The next time I went into that gas station, feeling fine again, I figured out what had happened. The place had recently been painted a bright, disgusting yellow, and the light
reflecting off the walls made everyone inside look as though they had hepatitis! I wondered how many other folks had reacted the way I did. I had let one short conversation with a
total stranger change my attitude for an entire day.He told me I looked sick, and before long, I was actually feeling sick. That single negative observation had a profound effect on the way I felt and acted.
The only thing more powerful than negativism is a positive affirmation, a word of optimism and hope. One of the things I am most thankful for is the fact that I have grown up in a nation with a grand tradition of optimism. When a whole culture adopts an upward look, incredible things can be accomplished. When the world is seen as a hopeful, positive place, people are given the power to attempt and to achieve.
Optimism doesn’t need to be naive. You can be an optimist and still recognize that problems exist and that some of them are not dealt with easily. But what a difference optimism makes in the attitude of the problem solver! For example, through the years I’ve heard some people say that the money spent on our space program has been wasted. “Instead of spending $455 million to put a man on the moon,”they say, “why not spend that money here on earth on the poverty problem?”But when you ask them exactly how they would spend that money to solve the poverty problem, most of them don’t have an answer. “Give me a solution,”I tell them, “and I’ll raise you the money.”Think in positive term about how to address the issue rather than criticizing money spent on other program, such as America’s space program, which resulted in many positive discoveries that have benefited mankind.

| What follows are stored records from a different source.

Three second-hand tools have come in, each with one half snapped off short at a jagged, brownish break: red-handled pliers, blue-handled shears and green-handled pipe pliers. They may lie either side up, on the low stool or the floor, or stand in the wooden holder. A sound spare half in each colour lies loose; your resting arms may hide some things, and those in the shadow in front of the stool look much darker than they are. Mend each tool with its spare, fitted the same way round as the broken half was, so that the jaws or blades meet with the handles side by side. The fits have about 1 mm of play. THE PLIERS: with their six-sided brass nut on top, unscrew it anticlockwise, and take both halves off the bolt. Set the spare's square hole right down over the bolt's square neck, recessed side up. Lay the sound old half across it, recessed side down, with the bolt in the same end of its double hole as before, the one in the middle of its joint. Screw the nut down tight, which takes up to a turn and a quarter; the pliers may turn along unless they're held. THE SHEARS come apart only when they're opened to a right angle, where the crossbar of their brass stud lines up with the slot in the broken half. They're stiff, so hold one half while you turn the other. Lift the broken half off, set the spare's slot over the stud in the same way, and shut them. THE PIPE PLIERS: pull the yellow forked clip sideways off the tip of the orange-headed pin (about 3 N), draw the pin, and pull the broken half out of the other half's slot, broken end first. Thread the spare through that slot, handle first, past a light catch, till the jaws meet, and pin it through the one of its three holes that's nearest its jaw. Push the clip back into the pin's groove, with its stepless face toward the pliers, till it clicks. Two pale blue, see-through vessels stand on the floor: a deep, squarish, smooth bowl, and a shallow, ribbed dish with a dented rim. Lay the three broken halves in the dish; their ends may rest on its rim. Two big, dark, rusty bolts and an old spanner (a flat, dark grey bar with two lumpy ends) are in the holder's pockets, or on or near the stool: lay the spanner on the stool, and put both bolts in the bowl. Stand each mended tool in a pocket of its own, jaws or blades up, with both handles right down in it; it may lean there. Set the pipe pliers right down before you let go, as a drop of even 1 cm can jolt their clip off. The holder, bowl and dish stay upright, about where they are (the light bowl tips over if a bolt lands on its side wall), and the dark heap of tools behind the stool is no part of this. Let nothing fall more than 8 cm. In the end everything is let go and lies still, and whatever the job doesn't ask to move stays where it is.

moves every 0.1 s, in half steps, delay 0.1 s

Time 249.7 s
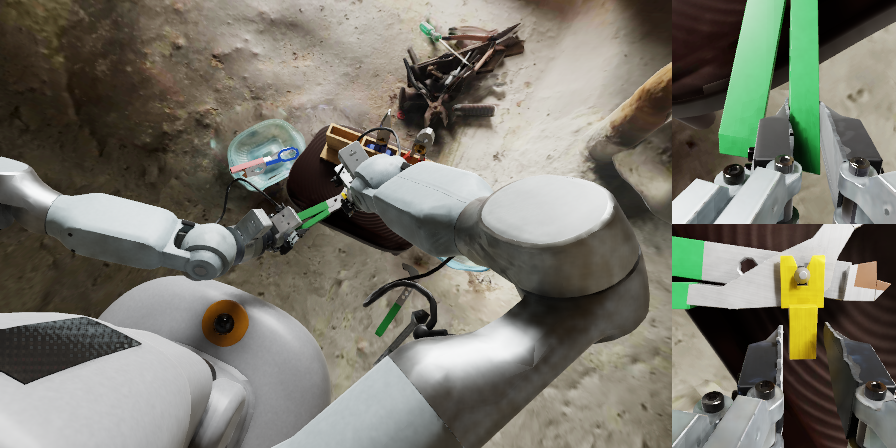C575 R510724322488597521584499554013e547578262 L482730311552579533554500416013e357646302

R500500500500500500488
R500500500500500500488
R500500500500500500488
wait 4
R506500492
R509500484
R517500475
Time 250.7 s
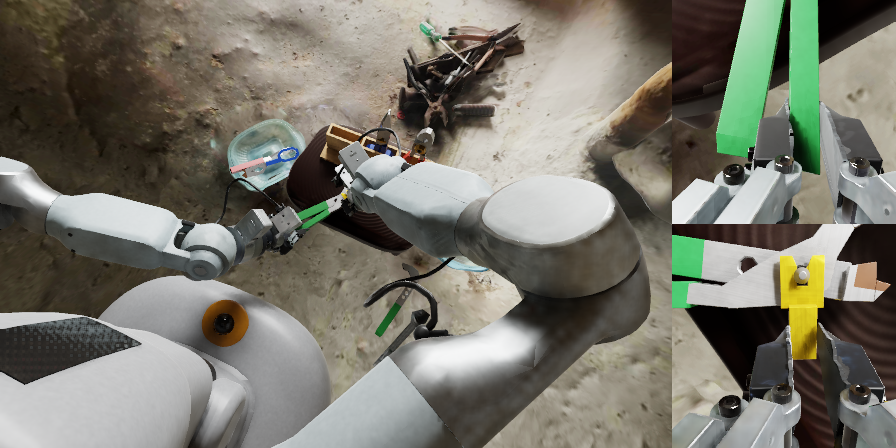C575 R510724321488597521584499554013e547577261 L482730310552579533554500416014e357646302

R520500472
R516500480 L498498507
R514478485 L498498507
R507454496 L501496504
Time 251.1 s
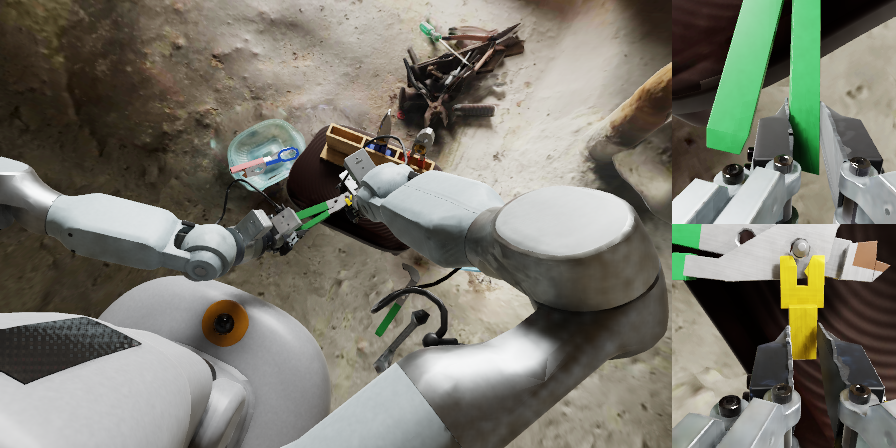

Optimism draws our attention away from negativism and channels it into positive, constructive thinking. When you’re an optimist, you’re more concerned with problem solving than with useless fault-finding. In fact, without optimism, issues as big and ongoing as poverty have no hope of solution. It takes a dreamer –someone with hopelessly optimistic ideas, great persistence, and unlimited confidence –to tackle a problem that big. It’s your choice.。